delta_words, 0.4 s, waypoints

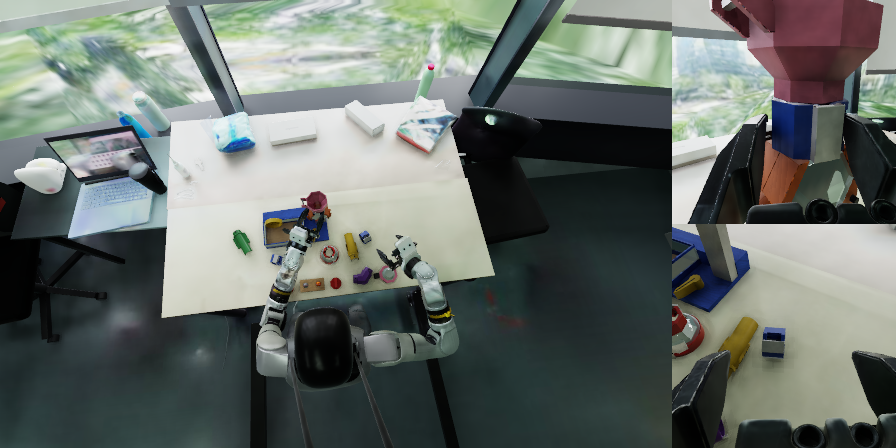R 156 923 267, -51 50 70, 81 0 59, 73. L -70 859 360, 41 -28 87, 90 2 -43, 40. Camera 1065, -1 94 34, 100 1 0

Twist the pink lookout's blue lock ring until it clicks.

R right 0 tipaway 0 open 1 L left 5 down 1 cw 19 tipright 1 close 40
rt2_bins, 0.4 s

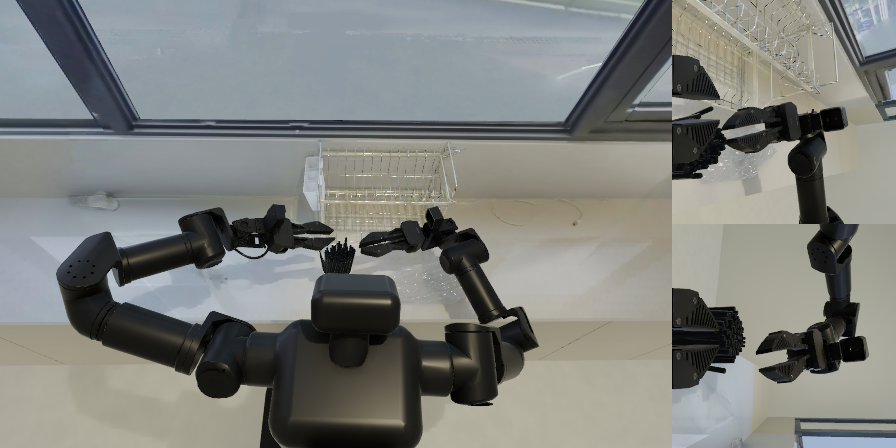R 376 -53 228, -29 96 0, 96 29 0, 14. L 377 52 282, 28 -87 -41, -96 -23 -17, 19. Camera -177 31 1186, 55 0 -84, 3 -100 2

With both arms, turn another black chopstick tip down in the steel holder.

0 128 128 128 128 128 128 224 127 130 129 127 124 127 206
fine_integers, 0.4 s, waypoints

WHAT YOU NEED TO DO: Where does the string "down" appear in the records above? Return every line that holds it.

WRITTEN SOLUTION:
R right 0 tipaway 0 open 1 L left 5 down 1 cw 19 tipright 1 close 40
With both arms, turn another black chopstick tip down in the steel holder.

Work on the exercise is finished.